Ingredient Substitutions
For a different flavor profile you can substitute the jasmine rice with brown rice but youll need to increase the cooking time and liquid amount. Coconut milk can replace some of the chicken broth for a creamier tropical variation. Vegetarians can omit the chicken and use vegetable broth with tofu or chickpeas as protein. When pineapple isnt in season mango makes a wonderful substitute providing similar sweetness with a different tropical twist.
Serving Suggestions
Serve this colorful dish in a large shallow bowl garnished with extra green onions and a sprinkle of toasted coconut flakes for enhanced tropical flavor. It pairs beautifully with a simple cucumber salad dressed with rice vinegar to cut through the sweetness. For a complete Hawaiian inspired meal add a side of quick pickled vegetables or a fresh green salad. This dish is filling enough on its own but can be stretched further with a side of steamed edamame.
Cultural Context
This recipe draws inspiration from Hawaiian and Asian fusion cuisine where sweet and savory flavors often mingle.
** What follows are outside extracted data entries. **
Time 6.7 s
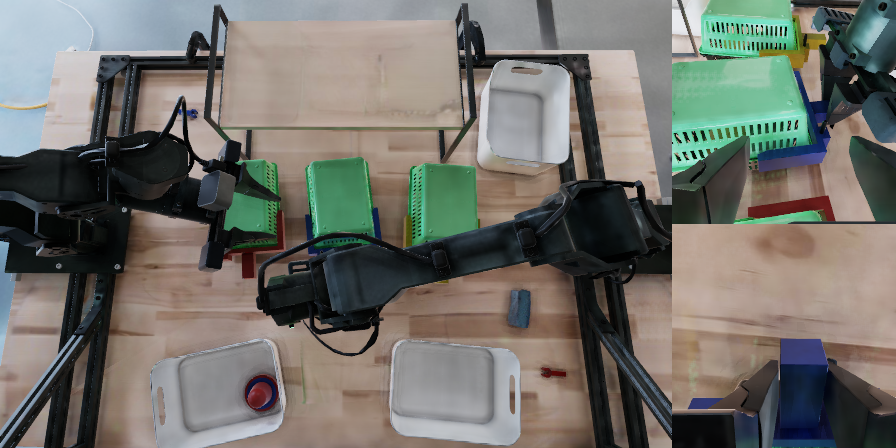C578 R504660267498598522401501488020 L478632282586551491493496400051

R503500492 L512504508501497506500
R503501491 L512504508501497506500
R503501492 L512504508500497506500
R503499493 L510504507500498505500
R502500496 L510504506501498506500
The combination of pineapple and soy sauce reflects the multicultural influences found throughout Pacific island cooking. Similar dishes appear in Filipino Chinese and Thai cuisines often with regional variations in spices and preparation methods. The addition of sesame seeds nods to Korean influences where they frequently garnish rice dishes.
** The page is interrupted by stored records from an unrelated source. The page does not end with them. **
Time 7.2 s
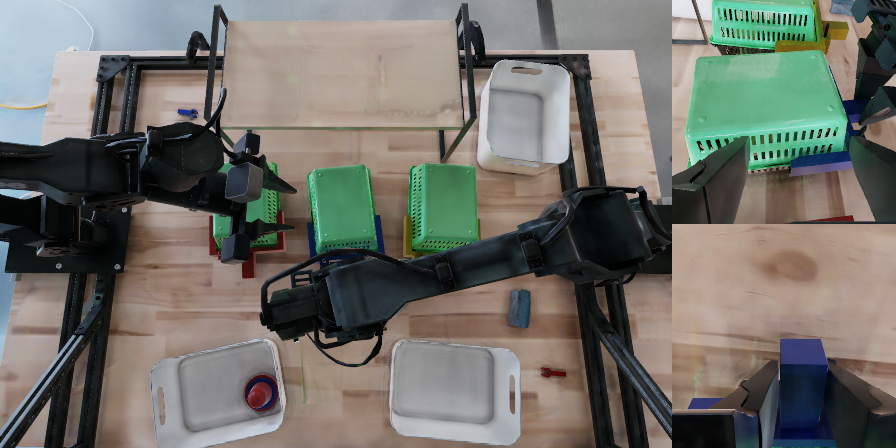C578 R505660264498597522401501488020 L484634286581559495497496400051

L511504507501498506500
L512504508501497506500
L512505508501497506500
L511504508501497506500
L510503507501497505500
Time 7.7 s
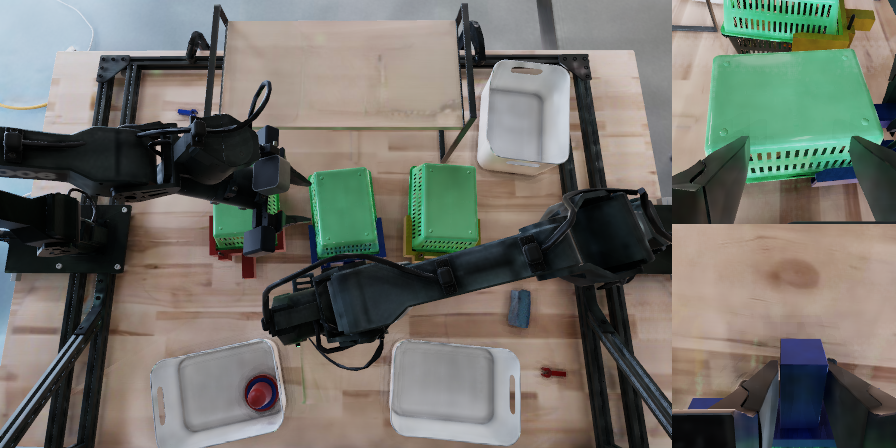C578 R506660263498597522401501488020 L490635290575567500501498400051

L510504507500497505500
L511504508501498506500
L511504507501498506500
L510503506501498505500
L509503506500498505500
Frequently Asked Questions
- → Can I use brown rice instead of jasmine rice?
Yes, you can substitute brown rice, but adjust the cooking time as brown rice takes longer to cook.
- → Can I make this dish vegetarian?
Yes, replace the chicken with tofu or more vegetables and use vegetable broth instead of chicken broth.
- → How should I store leftovers?
Store leftovers in an airtight container in the refrigerator for up to 3 days. Reheat in a skillet or microwave.
- → What other proteins can I use?
You can use shrimp, pork, or beef as alternatives to chicken for this dish.
- → Can I add more spices to this dish?
Absolutely! You can add chili flakes, turmeric, or cumin for extra flavor or heat to suit your preference.